In contrast, the CNN's max-pooled features are designed to be invariant to small translations, but rotations shift features across spatial locations in ways that pooling cannot absorb.
The Cost of Capsules
| Metric | CapsNet | Simple CNN |
|---|---|---|
| Parameters | 8,141,840 | 421,642 |
| Parameter ratio | $19.3\times$ | $1\times$ |
| Training time (per epoch) | ~30s | ~0.7s |
| Time ratio | ~$43\times$ | $1\times$ |
CapsNets are nearly $20\times$ larger and $43\times$ slower than the simple CNN. The iterative routing algorithm is the primary bottleneck -- each forward pass requires three iterations of the full routing computation.
Discussion and Broader Perspective
What Capsule Networks Get Right
- Equivariant representations: Capsule vectors encode pose information that scalar activations cannot represent.
- Part-whole reasoning: Dynamic routing implements a soft attention mechanism where parts vote on wholes -- a form of compositional understanding.
- Reconstruction as regularization: Forcing the capsule to reconstruct the input ensures the representation is information-rich, not just discriminative.
What Capsule Networks Get Wrong (or at Least Hard)
- Scalability: The routing algorithm scales quadratically with the number of capsules. CapsNets have not been successfully scaled to ImageNet-scale tasks.
- Computational cost: The iterative routing makes both forward and backward passes expensive.
- Training stability: The routing algorithm can be sensitive to initialization and hyperparameters.

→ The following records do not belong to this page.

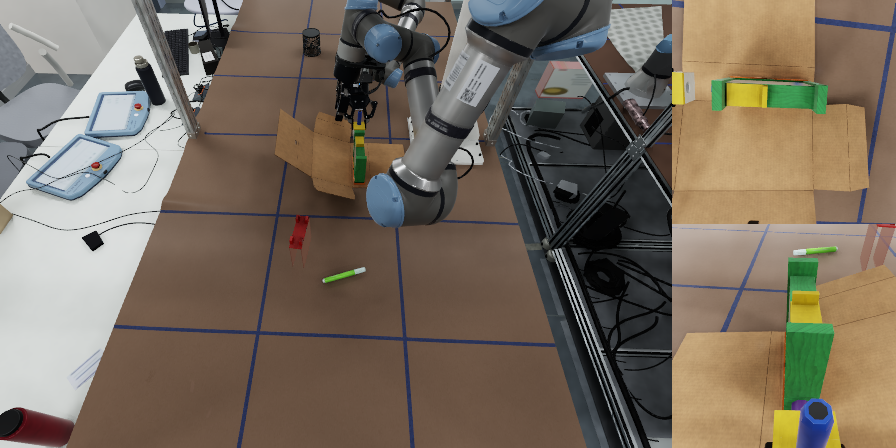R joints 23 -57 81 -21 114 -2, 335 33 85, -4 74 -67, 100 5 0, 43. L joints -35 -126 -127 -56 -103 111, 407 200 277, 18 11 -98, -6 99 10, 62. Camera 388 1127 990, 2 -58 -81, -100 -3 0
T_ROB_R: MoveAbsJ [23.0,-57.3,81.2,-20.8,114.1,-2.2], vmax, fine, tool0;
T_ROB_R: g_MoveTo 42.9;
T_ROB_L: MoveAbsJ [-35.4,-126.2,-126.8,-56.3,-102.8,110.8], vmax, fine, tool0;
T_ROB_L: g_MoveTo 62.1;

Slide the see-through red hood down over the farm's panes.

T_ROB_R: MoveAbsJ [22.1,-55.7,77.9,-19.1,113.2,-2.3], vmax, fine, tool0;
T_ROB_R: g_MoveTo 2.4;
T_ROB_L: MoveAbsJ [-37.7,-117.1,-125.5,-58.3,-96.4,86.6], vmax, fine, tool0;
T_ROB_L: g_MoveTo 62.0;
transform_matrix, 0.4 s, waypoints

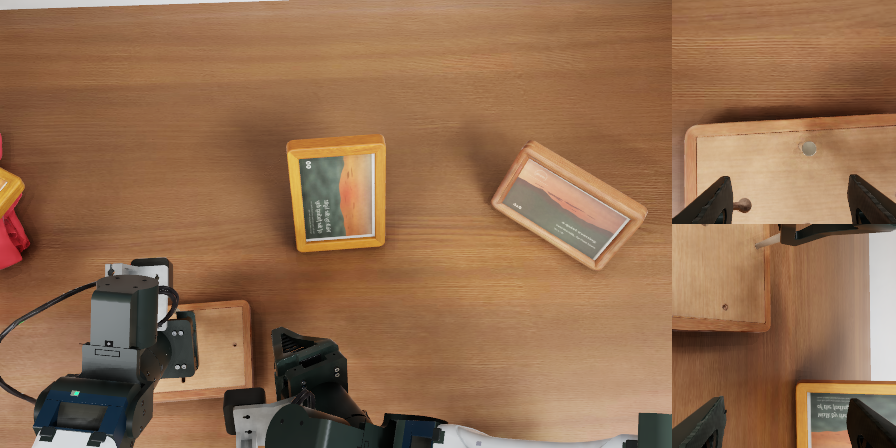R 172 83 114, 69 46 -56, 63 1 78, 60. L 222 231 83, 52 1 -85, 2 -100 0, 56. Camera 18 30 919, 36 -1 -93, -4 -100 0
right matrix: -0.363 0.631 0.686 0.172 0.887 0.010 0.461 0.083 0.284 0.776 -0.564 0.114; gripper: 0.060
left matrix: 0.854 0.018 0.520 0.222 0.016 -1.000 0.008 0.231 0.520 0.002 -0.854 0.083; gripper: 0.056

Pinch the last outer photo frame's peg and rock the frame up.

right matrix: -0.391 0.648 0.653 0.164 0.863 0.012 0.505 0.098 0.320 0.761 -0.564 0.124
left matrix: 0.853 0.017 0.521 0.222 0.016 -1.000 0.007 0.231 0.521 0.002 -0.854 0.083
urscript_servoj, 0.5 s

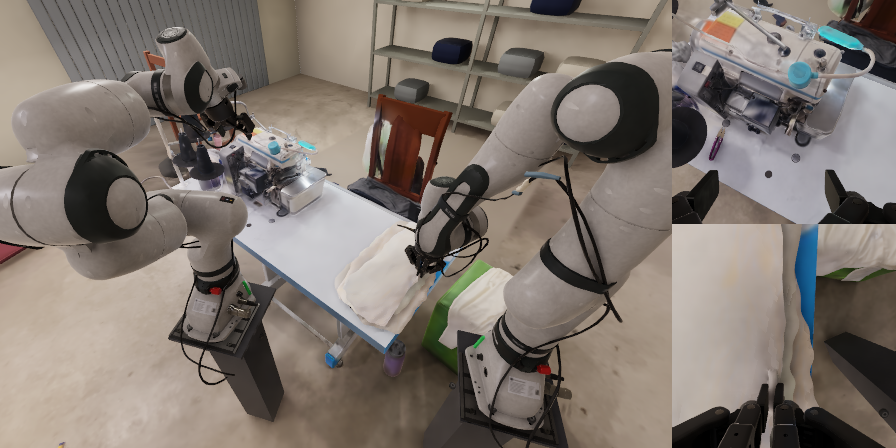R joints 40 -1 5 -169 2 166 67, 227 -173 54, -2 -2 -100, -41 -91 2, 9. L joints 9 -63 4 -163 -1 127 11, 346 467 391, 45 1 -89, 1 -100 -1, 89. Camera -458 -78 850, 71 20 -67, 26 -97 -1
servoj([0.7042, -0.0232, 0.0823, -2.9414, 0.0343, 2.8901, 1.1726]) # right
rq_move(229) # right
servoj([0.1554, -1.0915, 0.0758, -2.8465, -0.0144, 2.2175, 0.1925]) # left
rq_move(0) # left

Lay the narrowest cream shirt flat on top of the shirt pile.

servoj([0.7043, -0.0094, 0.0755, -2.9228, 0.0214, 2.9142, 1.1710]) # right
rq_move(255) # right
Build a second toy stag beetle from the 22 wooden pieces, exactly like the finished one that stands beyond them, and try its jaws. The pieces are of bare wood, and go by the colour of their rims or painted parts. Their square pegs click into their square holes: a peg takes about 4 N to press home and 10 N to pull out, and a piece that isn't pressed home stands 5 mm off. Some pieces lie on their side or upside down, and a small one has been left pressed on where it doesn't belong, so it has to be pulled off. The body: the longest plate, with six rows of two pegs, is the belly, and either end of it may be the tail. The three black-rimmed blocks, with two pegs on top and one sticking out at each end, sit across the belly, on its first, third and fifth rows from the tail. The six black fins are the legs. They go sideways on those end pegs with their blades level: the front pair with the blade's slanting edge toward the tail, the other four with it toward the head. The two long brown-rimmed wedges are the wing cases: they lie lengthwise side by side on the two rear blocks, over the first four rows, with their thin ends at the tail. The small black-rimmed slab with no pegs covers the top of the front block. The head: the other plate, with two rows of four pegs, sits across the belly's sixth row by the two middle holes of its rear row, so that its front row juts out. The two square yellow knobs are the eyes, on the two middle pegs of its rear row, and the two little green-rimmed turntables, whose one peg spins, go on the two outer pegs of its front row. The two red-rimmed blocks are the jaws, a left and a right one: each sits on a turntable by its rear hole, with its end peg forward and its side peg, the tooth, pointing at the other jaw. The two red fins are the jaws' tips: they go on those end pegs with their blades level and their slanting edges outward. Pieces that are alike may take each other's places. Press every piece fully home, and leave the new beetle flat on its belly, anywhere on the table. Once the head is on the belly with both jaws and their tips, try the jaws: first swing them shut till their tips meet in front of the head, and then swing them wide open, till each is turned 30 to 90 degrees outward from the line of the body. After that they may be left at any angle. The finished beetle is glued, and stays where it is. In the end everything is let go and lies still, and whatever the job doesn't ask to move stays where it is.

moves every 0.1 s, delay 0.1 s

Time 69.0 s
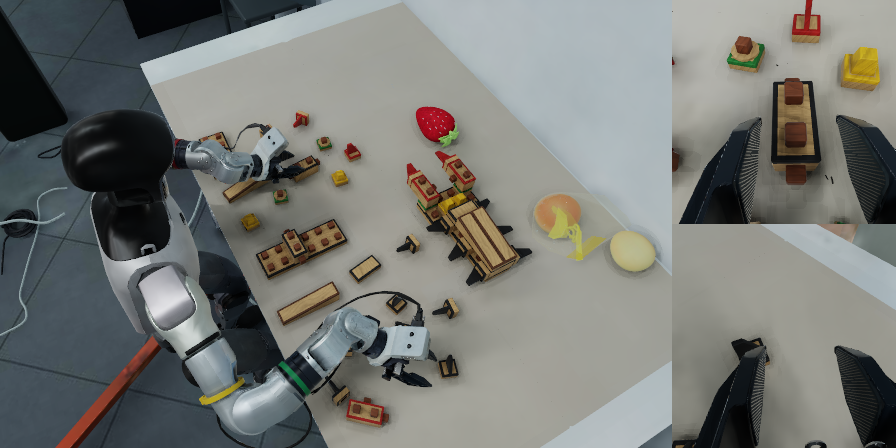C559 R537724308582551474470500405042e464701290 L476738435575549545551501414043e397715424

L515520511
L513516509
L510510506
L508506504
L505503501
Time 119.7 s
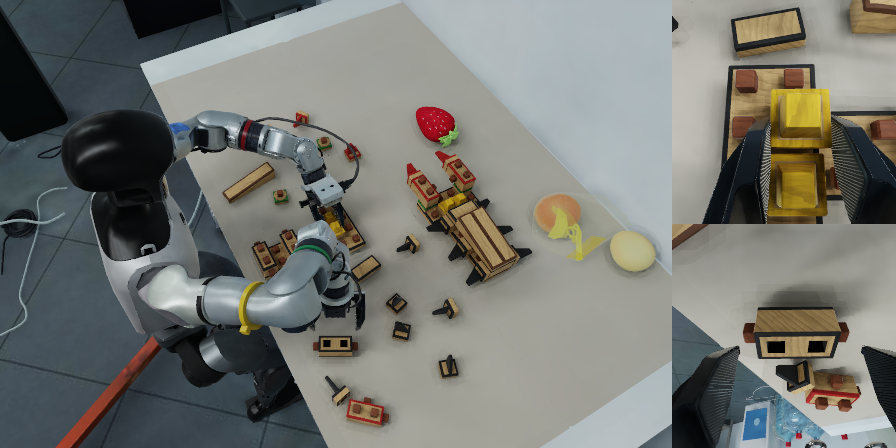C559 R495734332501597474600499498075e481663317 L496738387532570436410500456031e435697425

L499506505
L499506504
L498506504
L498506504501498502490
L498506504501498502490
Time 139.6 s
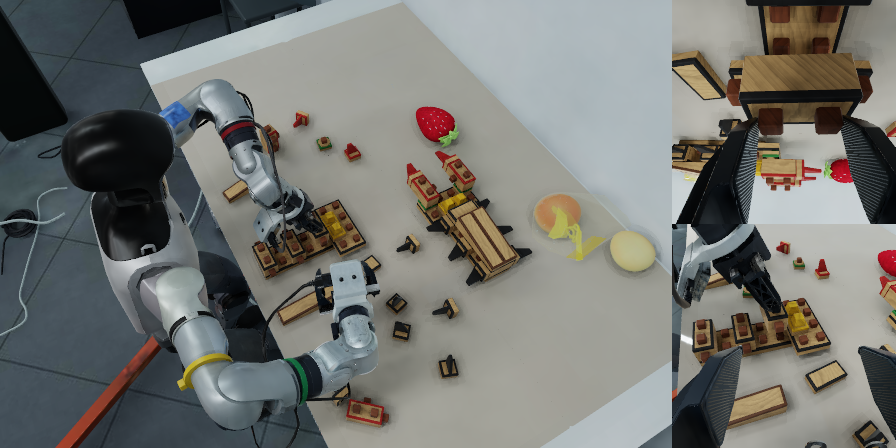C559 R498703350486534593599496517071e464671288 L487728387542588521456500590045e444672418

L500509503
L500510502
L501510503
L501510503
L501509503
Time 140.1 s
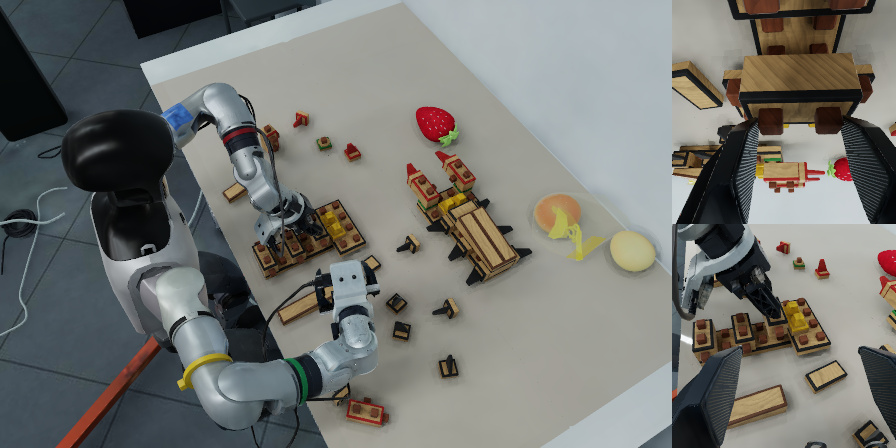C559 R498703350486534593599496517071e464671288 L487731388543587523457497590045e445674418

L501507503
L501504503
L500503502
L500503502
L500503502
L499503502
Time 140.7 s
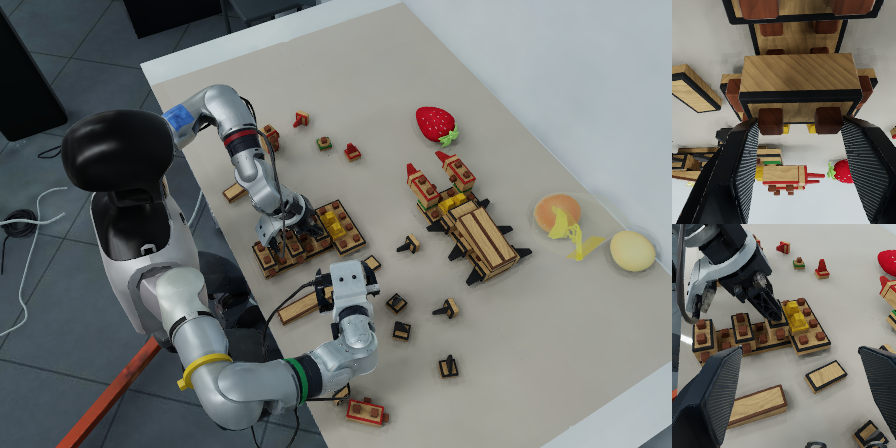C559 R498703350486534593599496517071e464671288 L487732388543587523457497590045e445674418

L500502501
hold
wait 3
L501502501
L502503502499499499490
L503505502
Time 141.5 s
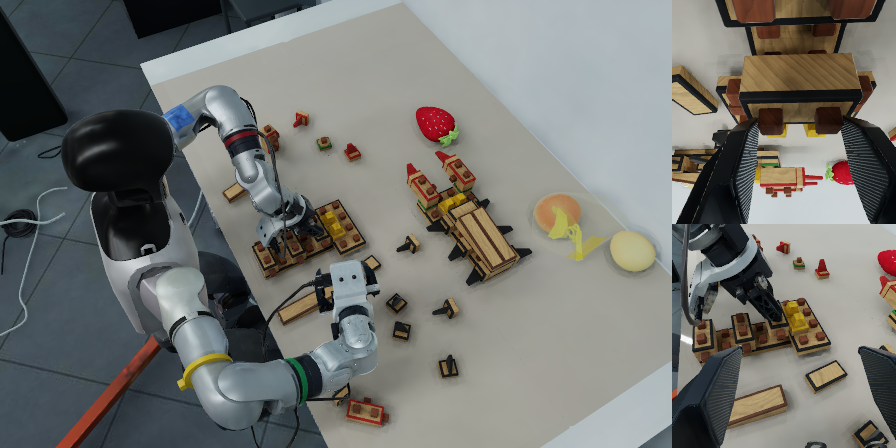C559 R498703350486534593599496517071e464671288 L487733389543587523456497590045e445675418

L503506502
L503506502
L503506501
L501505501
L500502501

- Marginal gains on standard benchmarks: On unrotated data, the advantage over well-tuned CNNs is small.
Conclusion
This three-part series deconstructed Capsule Networks from first principles:
- Part 1: The math -- why pooling loses spatial information, how capsule vectors encode equivariant pose, and how routing by agreement enables compositional reasoning.
- Part 2: The implementation -- squashing, primary capsules, digit capsules with dynamic routing, margin loss, and reconstruction decoder, all in pure PyTorch.
- Part 3: The results -- 98.34% test accuracy on MNIST, recognizable reconstructions from 16D vectors, and a growing robustness advantage over CNNs that reaches +21.13 percentage points at $45^\circ$ rotation.
Capsule Networks are not the dominant paradigm in deep learning today. But the core insight -- that neural representations should encode how something appears, not just that it appears -- remains one of the most important ideas in the field.